2.9 I have several JBoss installations on the same machine, but they all seem to go into the same RTI collector called jboss_standalone.xml. Can I have each go to a separate collector?


The RTI default is to construct a collector name based on the JBoss server name, which is the same for all instance in this case (AS7 standalone mode). To collect the data for each instance in a separate collector with a unique name, create separate collectors for each JBoss installation before the JBoss instance run. This is the command you run for each JBoss installation:

rti create_collector -t jboss ID=jboss_xxxxxx HOME=/path/to/jboss
You would repeat this command for each instance substituting for xxxxxx the unique collector name and for /path/to/jboss the path to each JBoss instance (the directory above the bin directory).

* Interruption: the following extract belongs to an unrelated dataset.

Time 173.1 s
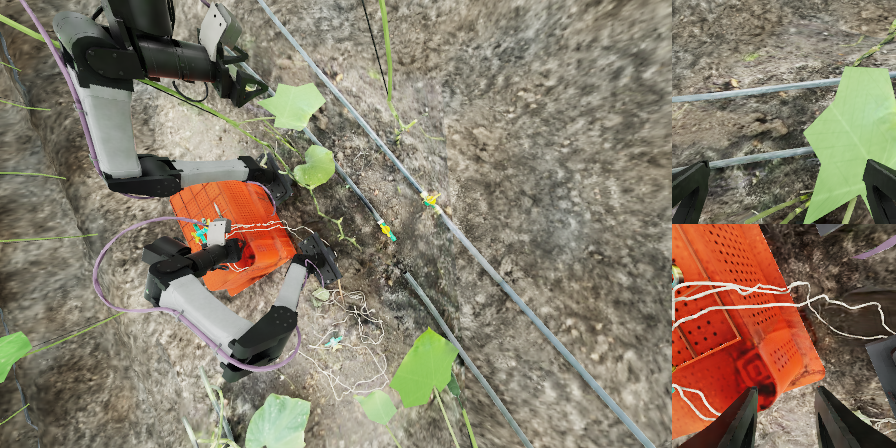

2.10 Why do I get "command not found" when I do run "rti-enterprise-3.4-linux-x86.installer"?


If you are logged in as root, "." (the current directory) isn't generally in your PATH. Precede the installer name with "./" or "sh ".

2.11 When I run ./rti-enterprise-3.4-linux-x86.installer I get 'Permission denied.', but I'm signed in as 'root'?


When you downloaded the installer it may have lost its execute permission. Run it as: sh rti-enterprise-3.3.1-linux-x86.installer.

2.12 How do I install the rshd service on Windows if I skipped it during installation?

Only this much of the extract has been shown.